What is CHR in Oracle?

What is CHR in Oracle?

Description. The Oracle/PLSQL CHR function is the opposite of the ASCII function. It returns the character based on the NUMBER code.

What is CHR 10 in Oracle sql?

The Oracle CHR() function converts an ASCII code, which is a numeric value between 0 and 225, to a character….Remarks.

Control character Value
Carriage return CHR(13)
Line feed CHR(10)
Tab CHR(9)

What is ASCII in Oracle?

The Oracle ASCII function allows users to convert a single character into a number that represents the character. It’s how you get an ASCII value of a CHAR in Oracle. The Oracle NCHR function returns a character based on the specified number code in the national character set.
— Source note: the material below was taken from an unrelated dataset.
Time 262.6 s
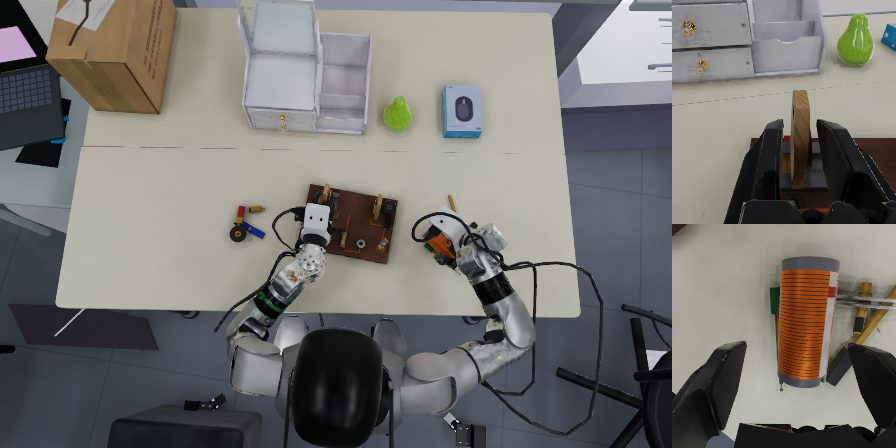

What is CHR function in SQL?

The SQL CHR function accepts an ASCII code and returns the corresponding character. The CHR function is the opposite of the ASCII function.

What is CHR 39 in Oracle?

1. SELECT CHR(39) FROM DUAL. Every SELECT needs a FROM in Oracle. DUAL is a table with a single cell in it that is used in cases where you just want to build a row of values yourself. Any table containing a single row would work the same way.

What is CHR 10 in VBA?

For example, Chr(10) returns a linefeed character. The normal range for charcode is 0–255. However, on DBCS systems, the actual range for charcode is -32768–65535. The ChrB function is used with byte data contained in a String.

What is CHR value for?

The chr() function returns a character from the specified ASCII value. The ASCII value can be specified in decimal, octal, or hex values.

What is CHR 13 in SQL?

Char(13) – Carriage Return.

What is CHR 10 and CHR 13 in Oracle?

Chr(10) is the Line Feed character and Chr(13) is the Carriage Return character. You probably won’t notice a difference if you use only one or the other, but you might find yourself in a situation where the output doesn’t show properly with only one or the other. So it’s safer to include both.

What is the difference between char 10 and char 13?

char(13) is carriage return and char(10) is line feed. Linux understands ‘\n’ as new line character where as windows needs both the characters together to interpret as new line, which is ‘\r\n’.